There were no differences between groups in knee extension strength, vertical jumping height, or ankle dorsiflexion strength. Our results suggest that these functional measures are not yet sensitive for a decline in present perimenopausal stages. Nevertheless, plantar flexion strength was higher in EP group than LP group and may point toward early modulation in muscle function in menopause. it should be noted that the decrease in hormonal levels in menopause is a risk factor for sarcopenia. It seems that the late perimenopausal stage does not yet reveal evidence for a decrease in muscle strength and function, although direction toward it may be observed [54].

This study has several limitations. Our sample size is relatively small, and the observed interactions should therefore be investigated in larger samples. TMS stimulation was performed without advanced navigation and information on individual brain images. Leg motor areas are relatively small, located deep in the inter-hemispheric fissure and the optimal stimulation points are less segregated than those of hand muscles [55]. Therefore, it can be challenging to find the optimal stimulation point and higher intensities may be required to elicit measurable MEP compared to hand [56]. For this, we used a stimulus intensity that was the individually detected lower limb RMT for each participant.
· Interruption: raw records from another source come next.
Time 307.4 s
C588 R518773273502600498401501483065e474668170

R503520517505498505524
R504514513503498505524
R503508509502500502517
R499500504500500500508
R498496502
This may provide a challenge for generalization, as different levels of stimulation intensities have resulted in different results in research. E.g. changes in SP after fatiguing exercise have been detected at lower TMS intensities but not at higher intensities [57]. It might be that the changes detected here are present at low stimulus intensities but not with higher ones. However, this requires further investigation. As the detection of RMT and SP may be challenging for the lower limb and older participants, we controlled our results for the intensity of the stimulator output. Furthermore, the number of TMS trials to achieve each MEP and SP average was rather small [12, 58]. Unlike the study by Swanson & Fling [50], we performed the stimulation only to the left hemisphere, where they did not find significant differences between young and older adults. Therefore, we cannot make further conclusions about hemispheric differences. Thus, our preliminary results require further investigation.

Our method to measure very low E2 levels with IMMULITE 2000 XPi has some inaccuracy, and thus the most subtle fluctuations may not be revealed. Therefore, all associations may not have become apparent. Our results of E2 levels were in line with FSH levels and menstrual histories. Our study participants did not include pre- or postmenopausal women; thus, we cannot draw inferences of how the detected modulation in inhibitory or excitatory processes relates to either the fertility stage or the postmenopausal stage.

Conclusions

Our preliminary results indicate subtle modulation toward decreasing TMS-induced inhibition in the central nervous system and possibly decreasing muscle twitch force potentiation in perimenopausal women. Faultless interaction of inhibitory and excitatory processes is essential in appropriate motor control and our results suggest that the reduction of estrogens in menopausal transition may accelerate the aging process related to this interaction.